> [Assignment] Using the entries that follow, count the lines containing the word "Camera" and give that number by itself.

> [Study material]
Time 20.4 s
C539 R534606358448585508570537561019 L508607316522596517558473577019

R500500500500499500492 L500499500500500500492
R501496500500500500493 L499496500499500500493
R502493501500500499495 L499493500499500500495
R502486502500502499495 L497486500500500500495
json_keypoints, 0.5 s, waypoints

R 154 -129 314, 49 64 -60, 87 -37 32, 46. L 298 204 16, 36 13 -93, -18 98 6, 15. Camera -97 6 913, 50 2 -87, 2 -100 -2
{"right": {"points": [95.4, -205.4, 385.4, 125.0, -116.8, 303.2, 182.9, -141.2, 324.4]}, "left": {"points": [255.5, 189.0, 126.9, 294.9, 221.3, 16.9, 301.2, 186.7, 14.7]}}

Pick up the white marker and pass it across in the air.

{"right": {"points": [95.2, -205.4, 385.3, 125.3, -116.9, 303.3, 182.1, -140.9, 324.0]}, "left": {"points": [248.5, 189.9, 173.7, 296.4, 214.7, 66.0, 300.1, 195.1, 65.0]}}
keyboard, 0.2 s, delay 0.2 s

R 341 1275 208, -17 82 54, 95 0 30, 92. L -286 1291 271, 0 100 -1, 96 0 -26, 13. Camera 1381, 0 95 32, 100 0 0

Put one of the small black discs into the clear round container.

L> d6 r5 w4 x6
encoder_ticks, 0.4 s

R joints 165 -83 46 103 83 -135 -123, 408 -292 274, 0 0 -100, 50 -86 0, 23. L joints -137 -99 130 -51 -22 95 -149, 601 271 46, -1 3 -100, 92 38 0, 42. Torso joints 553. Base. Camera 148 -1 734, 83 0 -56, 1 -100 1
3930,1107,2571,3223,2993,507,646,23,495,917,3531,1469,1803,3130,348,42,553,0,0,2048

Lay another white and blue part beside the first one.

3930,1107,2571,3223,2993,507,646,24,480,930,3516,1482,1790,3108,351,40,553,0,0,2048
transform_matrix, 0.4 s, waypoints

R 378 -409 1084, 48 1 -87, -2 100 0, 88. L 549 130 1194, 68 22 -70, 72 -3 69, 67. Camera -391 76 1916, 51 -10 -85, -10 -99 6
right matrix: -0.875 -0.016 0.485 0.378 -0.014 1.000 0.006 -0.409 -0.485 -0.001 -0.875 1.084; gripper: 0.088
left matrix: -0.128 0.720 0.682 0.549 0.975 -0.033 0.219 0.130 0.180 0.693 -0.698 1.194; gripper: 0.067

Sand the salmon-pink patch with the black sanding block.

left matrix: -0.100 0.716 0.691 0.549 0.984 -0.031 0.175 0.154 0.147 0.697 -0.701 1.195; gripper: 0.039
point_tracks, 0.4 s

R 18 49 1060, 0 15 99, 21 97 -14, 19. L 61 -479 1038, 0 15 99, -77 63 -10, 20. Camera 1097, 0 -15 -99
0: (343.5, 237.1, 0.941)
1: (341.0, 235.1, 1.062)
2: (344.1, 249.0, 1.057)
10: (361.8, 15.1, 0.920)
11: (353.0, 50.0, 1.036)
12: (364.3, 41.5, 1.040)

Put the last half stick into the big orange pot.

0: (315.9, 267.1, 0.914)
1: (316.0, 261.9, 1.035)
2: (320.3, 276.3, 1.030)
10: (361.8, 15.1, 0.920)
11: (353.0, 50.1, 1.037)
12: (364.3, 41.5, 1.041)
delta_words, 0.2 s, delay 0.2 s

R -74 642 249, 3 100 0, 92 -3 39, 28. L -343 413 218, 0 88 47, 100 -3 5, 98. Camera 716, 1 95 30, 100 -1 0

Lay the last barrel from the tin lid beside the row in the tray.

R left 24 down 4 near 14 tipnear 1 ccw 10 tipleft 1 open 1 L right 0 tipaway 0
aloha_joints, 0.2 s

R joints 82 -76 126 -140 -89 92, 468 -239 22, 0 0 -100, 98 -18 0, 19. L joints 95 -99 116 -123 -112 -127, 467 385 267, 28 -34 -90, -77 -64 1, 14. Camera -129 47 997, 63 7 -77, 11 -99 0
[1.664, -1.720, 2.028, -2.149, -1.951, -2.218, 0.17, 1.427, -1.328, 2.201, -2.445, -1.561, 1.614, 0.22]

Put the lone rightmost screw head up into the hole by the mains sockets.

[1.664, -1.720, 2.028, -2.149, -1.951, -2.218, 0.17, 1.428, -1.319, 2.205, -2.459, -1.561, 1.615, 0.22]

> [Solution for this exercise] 7